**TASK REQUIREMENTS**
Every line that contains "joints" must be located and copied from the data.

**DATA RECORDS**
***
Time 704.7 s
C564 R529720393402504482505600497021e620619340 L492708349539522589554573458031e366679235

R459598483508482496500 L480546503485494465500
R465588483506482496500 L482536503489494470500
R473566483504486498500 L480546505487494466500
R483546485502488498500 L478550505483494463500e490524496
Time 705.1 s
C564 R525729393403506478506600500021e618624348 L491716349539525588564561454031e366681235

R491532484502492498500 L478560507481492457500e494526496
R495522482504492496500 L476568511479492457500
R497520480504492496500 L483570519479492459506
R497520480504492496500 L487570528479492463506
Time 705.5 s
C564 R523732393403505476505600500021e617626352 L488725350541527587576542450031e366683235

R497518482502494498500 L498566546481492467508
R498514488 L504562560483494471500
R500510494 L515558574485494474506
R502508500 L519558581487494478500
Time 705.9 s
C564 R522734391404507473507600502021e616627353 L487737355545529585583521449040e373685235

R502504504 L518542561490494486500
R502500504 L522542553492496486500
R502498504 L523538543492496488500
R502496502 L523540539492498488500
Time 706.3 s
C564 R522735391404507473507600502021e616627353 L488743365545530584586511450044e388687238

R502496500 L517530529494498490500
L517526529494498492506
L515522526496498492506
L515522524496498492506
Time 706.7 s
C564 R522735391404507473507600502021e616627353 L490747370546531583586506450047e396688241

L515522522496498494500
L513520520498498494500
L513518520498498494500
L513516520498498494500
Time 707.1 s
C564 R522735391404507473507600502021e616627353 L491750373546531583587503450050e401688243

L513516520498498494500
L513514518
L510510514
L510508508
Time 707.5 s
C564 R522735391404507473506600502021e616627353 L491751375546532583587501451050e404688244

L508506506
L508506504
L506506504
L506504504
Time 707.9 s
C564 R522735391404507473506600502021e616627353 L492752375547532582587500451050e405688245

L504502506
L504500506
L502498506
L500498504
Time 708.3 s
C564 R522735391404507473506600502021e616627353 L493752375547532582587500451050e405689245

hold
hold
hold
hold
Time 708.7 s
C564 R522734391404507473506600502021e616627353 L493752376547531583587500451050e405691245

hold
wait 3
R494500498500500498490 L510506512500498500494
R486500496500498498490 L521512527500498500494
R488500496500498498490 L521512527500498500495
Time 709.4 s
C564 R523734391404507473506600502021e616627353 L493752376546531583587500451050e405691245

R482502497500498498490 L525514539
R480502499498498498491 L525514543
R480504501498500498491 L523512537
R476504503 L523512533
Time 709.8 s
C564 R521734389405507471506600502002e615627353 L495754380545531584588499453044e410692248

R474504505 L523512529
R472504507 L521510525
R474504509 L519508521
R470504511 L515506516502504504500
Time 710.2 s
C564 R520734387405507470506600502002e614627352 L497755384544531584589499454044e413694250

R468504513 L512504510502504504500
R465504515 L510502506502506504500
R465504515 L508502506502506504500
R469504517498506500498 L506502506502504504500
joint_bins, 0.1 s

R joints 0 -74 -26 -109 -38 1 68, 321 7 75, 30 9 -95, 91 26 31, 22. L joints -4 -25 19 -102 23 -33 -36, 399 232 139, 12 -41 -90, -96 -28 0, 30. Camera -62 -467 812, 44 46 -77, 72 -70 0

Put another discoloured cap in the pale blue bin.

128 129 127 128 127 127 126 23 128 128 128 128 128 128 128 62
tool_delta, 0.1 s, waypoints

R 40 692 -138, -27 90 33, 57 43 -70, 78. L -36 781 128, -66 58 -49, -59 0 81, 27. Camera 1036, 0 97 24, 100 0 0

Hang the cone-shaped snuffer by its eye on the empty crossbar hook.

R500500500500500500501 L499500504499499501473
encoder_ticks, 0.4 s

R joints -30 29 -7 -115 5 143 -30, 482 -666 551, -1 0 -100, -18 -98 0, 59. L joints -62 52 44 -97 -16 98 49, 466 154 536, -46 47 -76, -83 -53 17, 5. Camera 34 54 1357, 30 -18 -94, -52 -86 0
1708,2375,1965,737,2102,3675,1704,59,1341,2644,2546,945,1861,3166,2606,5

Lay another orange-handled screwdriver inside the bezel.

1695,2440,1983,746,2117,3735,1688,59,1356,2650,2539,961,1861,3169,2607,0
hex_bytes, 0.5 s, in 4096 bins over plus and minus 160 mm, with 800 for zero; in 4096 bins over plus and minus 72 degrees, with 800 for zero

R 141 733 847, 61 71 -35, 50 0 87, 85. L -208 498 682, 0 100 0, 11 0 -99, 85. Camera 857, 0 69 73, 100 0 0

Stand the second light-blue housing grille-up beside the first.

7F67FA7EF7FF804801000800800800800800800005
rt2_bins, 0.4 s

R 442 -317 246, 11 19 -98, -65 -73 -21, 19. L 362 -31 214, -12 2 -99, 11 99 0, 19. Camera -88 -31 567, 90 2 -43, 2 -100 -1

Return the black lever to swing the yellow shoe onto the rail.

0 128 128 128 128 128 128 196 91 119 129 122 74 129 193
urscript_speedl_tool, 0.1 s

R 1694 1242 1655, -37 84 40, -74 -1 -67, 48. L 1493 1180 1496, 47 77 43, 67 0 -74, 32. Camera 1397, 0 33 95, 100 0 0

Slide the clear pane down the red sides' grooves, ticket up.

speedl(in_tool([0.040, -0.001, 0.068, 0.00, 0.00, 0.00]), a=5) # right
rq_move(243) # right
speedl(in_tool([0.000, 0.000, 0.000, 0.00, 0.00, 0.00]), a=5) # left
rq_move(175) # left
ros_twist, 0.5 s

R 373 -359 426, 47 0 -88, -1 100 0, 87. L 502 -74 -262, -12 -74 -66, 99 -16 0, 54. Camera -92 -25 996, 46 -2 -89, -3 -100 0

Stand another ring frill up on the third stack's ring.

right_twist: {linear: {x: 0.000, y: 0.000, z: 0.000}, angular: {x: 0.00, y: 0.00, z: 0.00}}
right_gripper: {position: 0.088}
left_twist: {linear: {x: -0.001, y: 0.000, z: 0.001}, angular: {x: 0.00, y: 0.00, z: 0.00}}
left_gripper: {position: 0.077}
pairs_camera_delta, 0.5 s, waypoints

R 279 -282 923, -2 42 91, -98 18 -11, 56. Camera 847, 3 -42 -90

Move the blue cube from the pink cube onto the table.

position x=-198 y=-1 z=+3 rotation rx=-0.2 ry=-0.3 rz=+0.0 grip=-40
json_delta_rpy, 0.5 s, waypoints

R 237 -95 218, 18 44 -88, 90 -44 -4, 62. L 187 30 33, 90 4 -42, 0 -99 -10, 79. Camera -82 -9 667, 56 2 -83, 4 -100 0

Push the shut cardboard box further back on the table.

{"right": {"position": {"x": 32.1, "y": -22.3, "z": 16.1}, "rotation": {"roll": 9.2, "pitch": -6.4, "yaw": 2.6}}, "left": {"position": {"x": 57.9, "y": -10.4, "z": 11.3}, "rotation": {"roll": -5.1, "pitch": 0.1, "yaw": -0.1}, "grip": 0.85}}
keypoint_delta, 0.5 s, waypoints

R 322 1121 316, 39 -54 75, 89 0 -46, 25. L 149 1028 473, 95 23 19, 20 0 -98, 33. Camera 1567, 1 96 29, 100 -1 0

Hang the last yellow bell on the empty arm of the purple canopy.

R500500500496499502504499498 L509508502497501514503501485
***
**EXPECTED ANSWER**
R joints 0 -74 -26 -109 -38 1 68, 321 7 75, 30 9 -95, 91 26 31, 22. L joints -4 -25 19 -102 23 -33 -36, 399 232 139, 12 -41 -90, -96 -28 0, 30. Camera -62 -467 812, 44 46 -77, 72 -70 0
R joints -30 29 -7 -115 5 143 -30, 482 -666 551, -1 0 -100, -18 -98 0, 59. L joints -62 52 44 -97 -16 98 49, 466 154 536, -46 47 -76, -83 -53 17, 5. Camera 34 54 1357, 30 -18 -94, -52 -86 0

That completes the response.